А вот вчера мой друг Тим принес мне какие-то штучки и попросил подержать у себя пару дней. Он часто делает что-то подобное. В смысле, оставляет что-нибудь на хранение. Иногда, конечно, бывают неприятности, но у кого их не бывает? Обычно всё обходится, а мне потом перепадает крупный куш – неплохая сумма, пополняющая мой счёт в банке, и возможность ведущего дилерства самого-самого нового. Тим ведь, насколько я успел понять, занимается промышленным шпионажем для одной из многих корпораций, производящих техоборудование. Он ворует изобретения других корпораций для своей. А до всего этого, именуемого жизнью, мы были одноклассниками, вместе пили, вместе лазили по садам, вместе били морды прочим одноклассникам в школе, вместе убегали с уроков, всё вместе.
Вот и сейчас вместе. Не только вместе работаем, а вместе и в зале суда. Это иногда случается при нашем деле, и до сих пор мы выкручивались удачно. Но, судя по затравленному взгляду Тима, который сидел на соседней скамье, в этот раз дела складывались не совсем хорошо. Куда ты опять втянул меня, Тим?
* * *
— Дело номер шестьсот девяносто одна тысяча двести пятьдесят восемь, — проговорил компьютер бездушным женским голосом. — Обвинитель – корпорация «Веласко». Обвиняемые Тимоти Крейзенг и Джен Рубецкий. Подозреваются в похищении совершенно секретного образца исследований.
Судья, который уже занял своё место за столом на возвышении, нажал на кнопку. Раздался не столь уж неприятный, но громкий и надоедливый звук. Говорят, в древности для этого судьи стучали молотком по столу. Каменный век! Гораздо проще нажать на кнопку, чем, отбивая себе руку, стучать молотком. К тому же звук будет ещё тот. Как в то время судей только не перевешали?
* * *
— Ввиду доказанности похищения обвиняемым Тимоти Крейзенгом данных материалов и найденных при обыске данных материалов у обвиняемого Джена Рубецкого, а также ввиду доказанной важности и высокой стоимости исследований корпорации-обвинителя, обвиняемые присуждаются к высшей мере наказания.
У меня аж перехватило дух. Высшая мера! Это как минимум пять лет рудников Колонии! Мда. Невесело. Даже смертную казнь теперь считают второй по строгости мере наказания. После рудников прежним уже не вернуться. Пятьдесят из сотни возвращаются. Один из этой пятидесятки не попадает в психушку. Может, повезёт, а? Только поэтому люди, приговорённые к рудникам, не выбирают смертную казнь: надежда быть этим одним из сотни. Хотя я подозреваю, что этот один – не более чем миф, слух, распускаемый, чтобы люди не вешались в камерах.

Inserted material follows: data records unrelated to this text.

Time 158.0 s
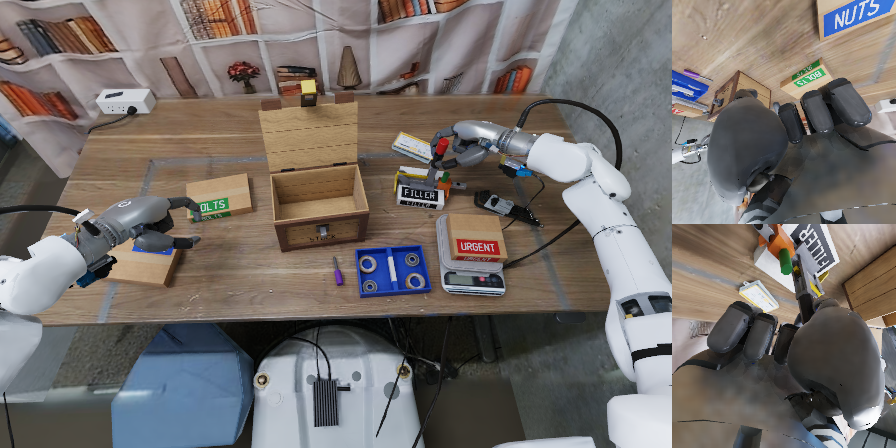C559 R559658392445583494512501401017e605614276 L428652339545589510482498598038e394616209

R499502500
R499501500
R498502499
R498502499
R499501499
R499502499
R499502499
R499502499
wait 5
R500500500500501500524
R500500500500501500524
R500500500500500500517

Тут удача, конечно, не помешает. Один раз она уже повернулась к нам задом. Ведь обычно шеф Тима – корпорация, на которую он работал – успевала вытягивать своего незадачливого сотрудника из всех неприятностей, уничтожать все улики. А вот счас обломала зубы. Видать не по морде пришёлся кирпич. И теперь против Тима – кристалл с записью того, как он ворует всё это дело. При обыске у меня изъяли один из образцов, а на второй не обратили ни малейшего внимания. Видимо, второе устройство по сравнению с первой для корпорации – пшик. Они даже не вспомнили о ней и ни слова не сказали служителям правопорядка, приходившим по мой з*д. Я никогда не проверяю в работе все те устройства, что давал мне Тим. Потому что это может быть что-нибудь от самых безобидных очков с наворотами до мощнейшей бомбы. Разбираться в этих штучках – дело коллег Тима.

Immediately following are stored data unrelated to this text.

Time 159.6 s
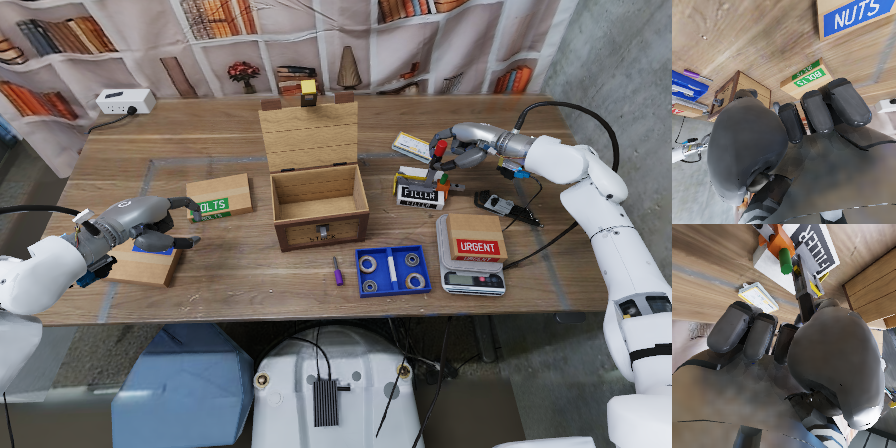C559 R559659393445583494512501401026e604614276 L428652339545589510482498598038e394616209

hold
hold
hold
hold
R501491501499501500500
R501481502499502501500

В тот вечер я нажрался как свинья и бухнулся спать в одежде. Когда пришел Тим, я сунул то, что он принёс, в карманы, и поэтому я сидел в зале суда, а потом – на нарах, и то второе устройство, косвенно из-за которого я там был, осталось у меня в кармане. Быть может, оно у меня потому осталось, что я – торговец подобными штуками, и я не буду я, если у меня карманы не будут набиты подобным хламом.
Теперь бы еще понять, как они вышли на меня. Я нахмурился, перехватив виноватый взгляд Тима. Да, приятель, на этот раз ты попал в самый омут. И утянул меня с собой…
* * *
Я вертел эту техновинку в руках. С виду ничего необычного. Экранчик и кнопка. Только таких приспособлений я раньше не видел. По крайней мере, с виду не взрывное устройство, если только кто-то не хочет, чтобы так и подумали: мол, с виду не бомба…

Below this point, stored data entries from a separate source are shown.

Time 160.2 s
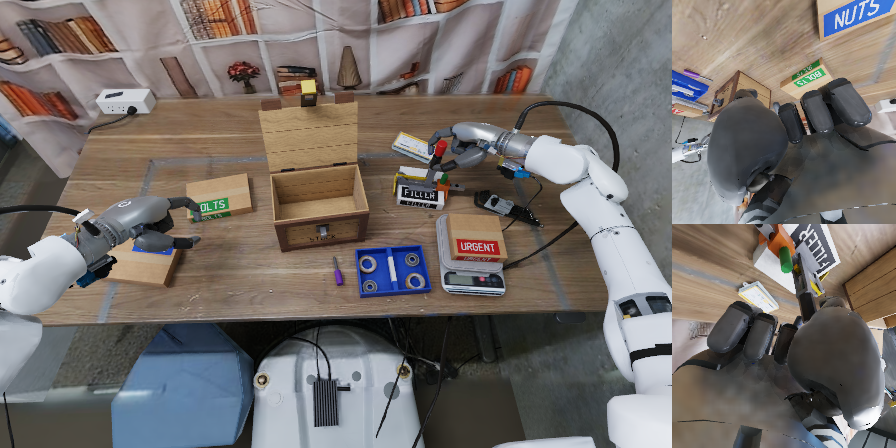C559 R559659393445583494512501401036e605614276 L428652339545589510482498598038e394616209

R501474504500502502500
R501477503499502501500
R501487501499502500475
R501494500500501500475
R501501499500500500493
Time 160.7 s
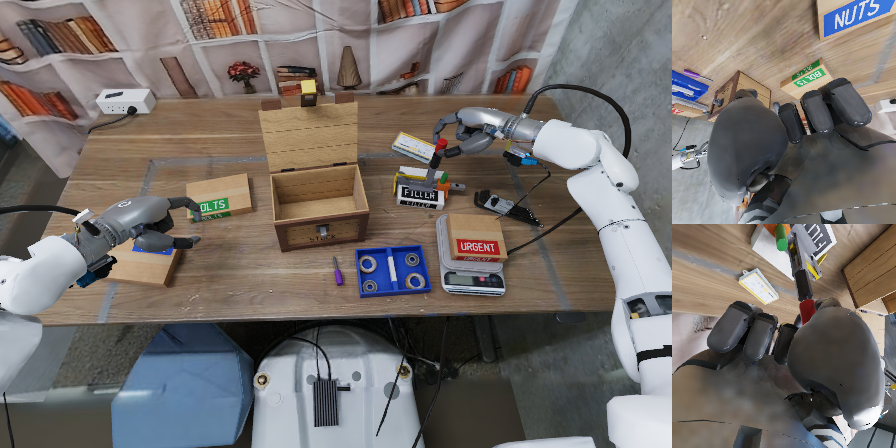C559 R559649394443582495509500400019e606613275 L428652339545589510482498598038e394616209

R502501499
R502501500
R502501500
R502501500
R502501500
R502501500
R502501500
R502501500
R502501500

В данный момент я уже сидел в камере космокорабля по перевозкам заключённых. В обычной камере, на Тересе, я боялся рассмотреть эту штучку, потому что там были камеры наблюдения за заключёнными. А здесь даже если они и были, то смысла в них особого не было. По крайней мере, никто не станет переться через весь корабль, чтобы отобрать у злобного заключённого его игрушку.
При обыске компьютер разрешил мне оставить её при себе как неопасную, как расчёску, фонарик и ряд других мелочей. Она не может испускать никакого проникающего излучения. Что же это?
Я откинулся на нарах. Пять лет в Колонии! В кого я за это время превращусь? Лучше тридцать лет тюрьмы!.. Во всяком случае, после тюрьмы у меня рассудок останется.
Отогнав пессимистические мысли, я приблизил экран устройства к глазам. Возле экрана был маленький сканер. Что же это за штука? Я нажал на кнопку, зная, что бесполезно – раньше нажимал – однако странно! Раньше на нажатие устройство никак не реагировало. Сейчас же послышался звук, писк, и на экране появилась надпись… Через секунду эта надпись загорелась неярким мягким светом. Что за!.. Я и так знаю, кто я такой!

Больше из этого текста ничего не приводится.